The most basic mechanism for regulating deposition of steroids in to yolk is for the female to regulate her production of sex steroids. However, there are some limits to this since these hormones are also regulating basic female reproductive functions. Nevertheless, especially if yolk steroids accumulate over time due to unidirectional transfer, there are numerous ways females could vary steroid production in a way that keeps levels within the limits necessary for regulating their reproductive function but still have variable hormone levels in the yolk.
A second way to regulate transfer is to create barriers to diffusion. Although steroids are thought to diffuse freely through the lipid bilayer of cell membranes, barriers can still occur. One way to do this is with an enzymatic barrier (Licht et al. 1998). Such barriers are known to protect fetuses of viviparous species from maternal steroids (Painter et al. 2002; Painter and Moore 2005). The placenta contains high concentrations of steroid metabolizing enzymes that prevent the transfer of intact, active steroids between mother and fetus. It is conceivable that such an enzymatic barrier could surround the yolking follicle or be present in the yolk itself. Another way to influence diffusion is with membrane transporters. One well-known class of these is the p-glycoproteins (Deeken and Loscher 2007). These transporters are well known for "rejecting" steroids at the blood brain barrier (Ebinger et al. 2007). Such transporters could be present in the cell membrane of the yolking follicle itself or in the membranes of the maternal cells that surround it. Nothing is known about these transporters in yolking follicles.

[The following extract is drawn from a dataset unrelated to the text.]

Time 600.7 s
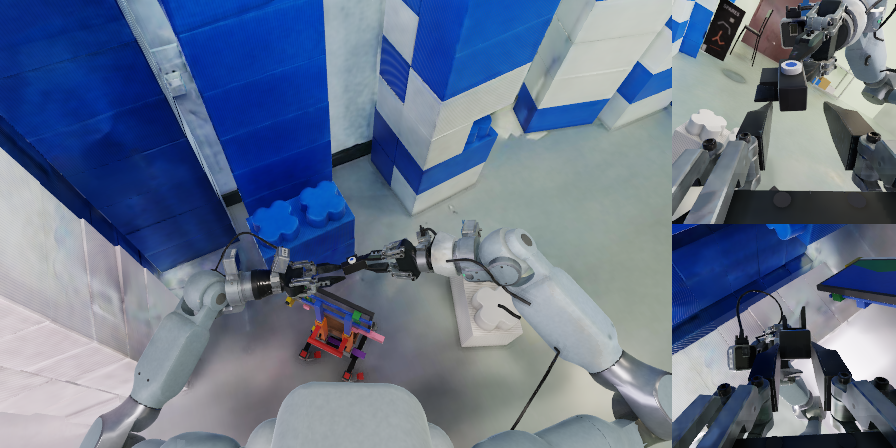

Finally, it is possible that steroid deposition into yolk could be regulated by local production of steroids in the thecal and granulosa cells immediately adjacent to the developing follicle (Hackl et al. 2003). The source of the steroid hormones in the yolk is not known. It is usually assumed they diffuse into yolk from the maternal capillaries that are in intimate contact with the yolking follicle. However, the thecal and granulosa cells that are immediately adjacent to the yolking follicles produce these circulating steroids too. It is therefore possible that yolk steroids diffuse directly from these cells to the yolk. This raises the further possibility that deposition of yolk steroids could be regulated independently from the production of circulating steroids. However, this would only seem possible if there was some way for the cell to direct the diffusion of steroids and would therefore seem to require some kind of transporter, as mentioned above.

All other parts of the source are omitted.